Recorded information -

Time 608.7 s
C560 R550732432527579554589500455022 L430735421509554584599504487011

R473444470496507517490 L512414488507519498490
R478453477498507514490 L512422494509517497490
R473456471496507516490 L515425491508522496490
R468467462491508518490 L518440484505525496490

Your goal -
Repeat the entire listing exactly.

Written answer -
Time 608.7 s
C560 R550732432527579554589500455022 L430735421509554584599504487011

R473444470496507517490 L512414488507519498490
R478453477498507514490 L512422494509517497490
R473456471496507516490 L515425491508522496490
R468467462491508518490 L518440484505525496490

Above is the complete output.